Salento - Lavoravano in Eternit, emigranti chiedono giustizia

Il 35 per cento manifesta sintomi malattie tumorali

Emigrati salentini lavoravano in Eternit e chiedono giustizia
"Il 35% ha il tumore"
 
 Associazione offre supporto legale

di MAURO CIARDO

 


LECCE - Il Salento si scopre focolaio delle malattie polmonari legate alla lavorazione dell’amianto. Sono circa un migliaio gli ex emigranti della provincia di Lecce, per la maggior parte residenti nei comuni di Corsano e Tiggiano, che nel giro di pochi anni potrebbero manifestare i sintomi delle malattie tumorali alla pleura e ai polmoni solo perché hanno lavorato negli stabilimenti Eternit. Nei due comuni del Capo di Leuca, infatti, lontani centinaia e centinaia di chilometri dagli stabilimenti svizzeri di Niederurnen, vivono (sopravvivono), persone che in quella fabbrica hanno lavorato per anni, respirando polveri senza alcun avvertimento sui rischi dell’esposizione, già conosciuti dal 1962.

La piccola schiera si va assottigliando mese per mese perché qualcuno viene a mancare quando la massa tumorale esplode in tutta la sua crudeltà. Ormai gli ex lavoratori, che hanno fatto rientro in Italia dal 1994, si conoscono tutti tra loro e condividono le medesime ansie in attesa di un ris arcimento. Un processo a Torino, aperto grazie alle indagini del procuratore Raffaele Guariniello, è già in corso, e vede come imputati gli ex dirigenti della Eternit Italia, il miliardario svizzero Stephan Schmidheiny, 63 anni, e il barone belga Jean Luis Cartier De Marchienne, di 93 anni, accusati di disastro colposo e omissione di cautele contro le malattie professionali.
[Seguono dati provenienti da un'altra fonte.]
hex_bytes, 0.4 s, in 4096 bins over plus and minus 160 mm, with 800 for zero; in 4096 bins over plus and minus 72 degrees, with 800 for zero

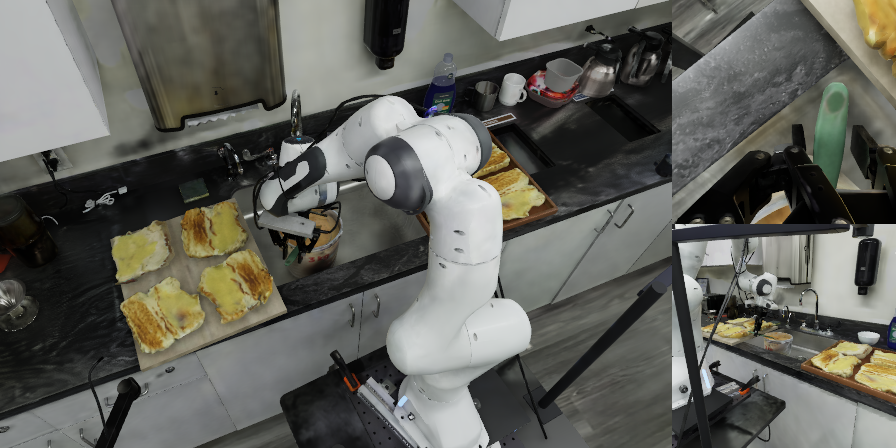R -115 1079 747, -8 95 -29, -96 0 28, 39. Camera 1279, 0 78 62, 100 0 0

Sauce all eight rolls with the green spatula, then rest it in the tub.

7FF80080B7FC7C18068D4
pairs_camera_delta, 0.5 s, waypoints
Per chi ha lavorato negli stabilimenti svizzeri invece, oltre al danno la beffa. Il danno è che il processo bis tarda ad arrivare, nonostante la procura piemontese abbia chiesto da tempo gli atti alla Suva (l’ente per le assicurazioni per gli infortuni sul lavoro, paragonabile al nostro Inail). La beffa è che gli ex emigranti salentini che chiedono il riconoscimento della malattia per causa di servizio devono aspettare che la forma tumorale sia grave. Raggiungere quello stadio però, significa che restano al più sei o sette mesi di vita.

Dai racconti degli ex operai, che sono partiti da questi due comuni grazie a un passaparola tra fratelli, cugini, amici e conoscenti, traspare un’enorme lacuna sulle norme di sicurezza in fabbrica. «Eravamo impegnati a impastare la materia in polvere, tagliarla e forarla», spiega Mario Ricchiuto, 59 anni di Tiggiano, «non ci hanno mai dato una mascherina oppure il latte giornaliero previsto da contratto. Anzi, quando i dirigenti venivano a conoscenza di un’ispezione delle autorità sanitarie ci facevano spegnere la metà dei macchinari e ripulire la polvere».

Mario Ricchiuto, che a Niederurnen ha lavorato dal 1972 al 1984, è uno degli ex che convive con le placche pleuriche e che si è sentito rispondere dalla Suva con un agghiacciante «riprovi quando sarà peggiorato». Grazie a un protocollo d’intesa tra l’associazione «Emigranti nel mondo» di Corsano, l’Unione dei Comuni «Terra di Leuca» e la Asl di Lecce, il servizio di pneumologia sta esaminando gli ex operai. Su 194 visitati in questo periodo il 35 per cento manifesta già i primi sintomi della malattia, che dovrebbe raggiungere il suo apice tra il 2015 e il 2020.